Advertisement

7 Vitamin Makers Settle Antitrust Suit for $1.18 Billion

Share
TIMES STAFF WRITER

Seven leading vitamin makers based in Europe and Japan agreed Wednesday to pay a record $1.18 billion to settle allegations that they engaged in a years-long conspiracy to fix prices, inflating the cost of everything from dietary supplements to fortified cereals.

Attorneys for the food producers and farming interests who sued the companies said that the agreement marks the biggest class-action antitrust settlement in U.S. history, surpassing a $1.03-billion pact won last year by investors who accused 37 brokerages of overcharging them for Nasdaq-listed stocks.

“We have helped stop this conspiracy,” said Jonathan D. Schiller, a Washington lawyer who helped represent about 300 food producers and other corporate buyers who claimed that the seven companies cheated them on bulk vitamin sales throughout the 1990s.

Advertisement

In May, five of the companies pleaded guilty to criminal charges of conspiracy to fix and inflate vitamin prices.

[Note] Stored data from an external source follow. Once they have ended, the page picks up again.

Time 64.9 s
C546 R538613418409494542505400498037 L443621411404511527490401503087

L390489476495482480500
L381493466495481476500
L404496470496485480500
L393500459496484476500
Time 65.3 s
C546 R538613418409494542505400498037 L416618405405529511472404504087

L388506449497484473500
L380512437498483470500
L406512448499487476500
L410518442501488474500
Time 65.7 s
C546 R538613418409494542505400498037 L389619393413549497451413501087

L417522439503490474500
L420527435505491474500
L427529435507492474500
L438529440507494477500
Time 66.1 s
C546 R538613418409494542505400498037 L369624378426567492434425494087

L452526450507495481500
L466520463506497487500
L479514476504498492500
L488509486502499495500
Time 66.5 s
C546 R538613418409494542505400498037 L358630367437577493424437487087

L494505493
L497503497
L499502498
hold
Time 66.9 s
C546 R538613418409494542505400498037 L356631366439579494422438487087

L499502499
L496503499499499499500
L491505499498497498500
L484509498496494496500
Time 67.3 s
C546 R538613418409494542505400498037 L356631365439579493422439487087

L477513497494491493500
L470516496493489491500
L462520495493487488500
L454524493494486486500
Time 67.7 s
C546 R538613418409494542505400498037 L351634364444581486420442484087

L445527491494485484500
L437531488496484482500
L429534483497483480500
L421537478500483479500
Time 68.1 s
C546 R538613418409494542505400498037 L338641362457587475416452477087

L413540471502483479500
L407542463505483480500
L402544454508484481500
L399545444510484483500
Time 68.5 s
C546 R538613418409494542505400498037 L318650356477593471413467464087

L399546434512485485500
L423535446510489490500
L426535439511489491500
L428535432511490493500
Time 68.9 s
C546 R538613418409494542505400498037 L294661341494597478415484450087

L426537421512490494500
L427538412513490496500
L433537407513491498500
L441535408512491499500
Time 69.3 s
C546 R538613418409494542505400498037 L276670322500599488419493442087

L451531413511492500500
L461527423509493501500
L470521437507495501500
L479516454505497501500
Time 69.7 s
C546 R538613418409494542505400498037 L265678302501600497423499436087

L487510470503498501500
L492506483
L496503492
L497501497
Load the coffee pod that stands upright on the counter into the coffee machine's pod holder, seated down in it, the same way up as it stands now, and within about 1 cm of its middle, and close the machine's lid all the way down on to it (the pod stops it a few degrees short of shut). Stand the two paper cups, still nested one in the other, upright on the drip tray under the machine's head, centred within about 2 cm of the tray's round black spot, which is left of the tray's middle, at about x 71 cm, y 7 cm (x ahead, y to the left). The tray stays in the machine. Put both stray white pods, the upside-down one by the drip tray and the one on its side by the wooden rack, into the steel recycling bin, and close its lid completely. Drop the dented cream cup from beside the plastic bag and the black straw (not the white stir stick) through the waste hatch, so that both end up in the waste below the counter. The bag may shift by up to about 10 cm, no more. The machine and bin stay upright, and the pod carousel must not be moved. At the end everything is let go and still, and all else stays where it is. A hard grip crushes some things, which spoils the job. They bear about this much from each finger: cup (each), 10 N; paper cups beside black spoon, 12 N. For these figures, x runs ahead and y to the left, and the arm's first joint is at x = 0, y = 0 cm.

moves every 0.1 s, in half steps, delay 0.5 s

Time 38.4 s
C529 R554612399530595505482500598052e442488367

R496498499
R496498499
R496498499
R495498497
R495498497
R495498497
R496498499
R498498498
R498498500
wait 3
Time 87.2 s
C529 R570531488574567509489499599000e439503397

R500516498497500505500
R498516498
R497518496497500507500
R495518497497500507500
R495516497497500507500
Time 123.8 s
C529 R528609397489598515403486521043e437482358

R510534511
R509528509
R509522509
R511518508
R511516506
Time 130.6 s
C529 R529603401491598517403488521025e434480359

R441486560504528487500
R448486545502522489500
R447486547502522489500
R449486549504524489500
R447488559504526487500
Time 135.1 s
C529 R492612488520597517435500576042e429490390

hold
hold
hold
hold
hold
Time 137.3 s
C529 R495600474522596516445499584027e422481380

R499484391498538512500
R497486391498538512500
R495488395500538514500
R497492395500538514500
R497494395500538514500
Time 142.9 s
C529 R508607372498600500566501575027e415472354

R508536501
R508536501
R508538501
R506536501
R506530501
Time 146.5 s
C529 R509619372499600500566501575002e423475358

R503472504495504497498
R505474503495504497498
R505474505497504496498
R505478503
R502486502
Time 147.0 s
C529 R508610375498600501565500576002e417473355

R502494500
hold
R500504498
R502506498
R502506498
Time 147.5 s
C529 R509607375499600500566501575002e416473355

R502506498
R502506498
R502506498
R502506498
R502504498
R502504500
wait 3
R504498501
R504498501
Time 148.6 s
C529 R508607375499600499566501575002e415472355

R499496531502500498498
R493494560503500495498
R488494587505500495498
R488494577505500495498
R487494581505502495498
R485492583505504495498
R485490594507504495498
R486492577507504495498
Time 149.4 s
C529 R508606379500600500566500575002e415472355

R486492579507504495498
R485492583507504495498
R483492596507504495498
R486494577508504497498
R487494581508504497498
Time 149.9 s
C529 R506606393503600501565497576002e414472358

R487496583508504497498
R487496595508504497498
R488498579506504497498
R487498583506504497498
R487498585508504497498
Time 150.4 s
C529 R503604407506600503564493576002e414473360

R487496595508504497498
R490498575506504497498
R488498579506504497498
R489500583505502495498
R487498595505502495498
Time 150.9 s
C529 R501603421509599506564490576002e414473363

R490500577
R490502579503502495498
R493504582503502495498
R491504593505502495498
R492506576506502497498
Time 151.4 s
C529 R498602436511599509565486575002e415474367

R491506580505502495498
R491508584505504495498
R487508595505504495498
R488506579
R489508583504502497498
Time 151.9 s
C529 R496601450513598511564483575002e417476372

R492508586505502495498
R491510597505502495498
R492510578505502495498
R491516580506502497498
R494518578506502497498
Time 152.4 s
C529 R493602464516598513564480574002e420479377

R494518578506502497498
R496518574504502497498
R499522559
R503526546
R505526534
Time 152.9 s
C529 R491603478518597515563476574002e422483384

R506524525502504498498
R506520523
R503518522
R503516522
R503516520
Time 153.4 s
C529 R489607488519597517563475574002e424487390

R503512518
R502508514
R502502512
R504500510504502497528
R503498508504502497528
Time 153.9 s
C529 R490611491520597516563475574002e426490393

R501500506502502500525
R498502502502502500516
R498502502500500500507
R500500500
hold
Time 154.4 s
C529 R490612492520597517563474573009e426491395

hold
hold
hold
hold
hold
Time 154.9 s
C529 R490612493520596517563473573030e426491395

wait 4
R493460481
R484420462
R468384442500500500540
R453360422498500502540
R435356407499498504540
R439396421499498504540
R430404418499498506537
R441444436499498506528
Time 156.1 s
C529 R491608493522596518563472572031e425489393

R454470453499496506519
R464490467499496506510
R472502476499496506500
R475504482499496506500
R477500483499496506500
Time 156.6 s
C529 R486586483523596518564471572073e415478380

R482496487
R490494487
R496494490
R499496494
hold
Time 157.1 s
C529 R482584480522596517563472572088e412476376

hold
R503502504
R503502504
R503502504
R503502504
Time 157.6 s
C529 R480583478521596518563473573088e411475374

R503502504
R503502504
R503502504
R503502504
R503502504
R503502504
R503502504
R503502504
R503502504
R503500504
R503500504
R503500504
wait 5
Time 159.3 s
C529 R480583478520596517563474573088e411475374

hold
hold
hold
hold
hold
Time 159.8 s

Hit hardest by the federal criminal charges were F. Hoffman-LaRoche, which agreed in May to pay $500 million--the biggest criminal fine in U.S. Justice Department history--and BASF, which agreed to pay a $225-million fine.

Some citizens groups are worried that consumers who ultimately footed the bill for the marked-up vitamins--but were not a party to Wednesday’s corporate settlement--have not had their day in court and must await the outcome of other pending lawsuits against the vitamin giants.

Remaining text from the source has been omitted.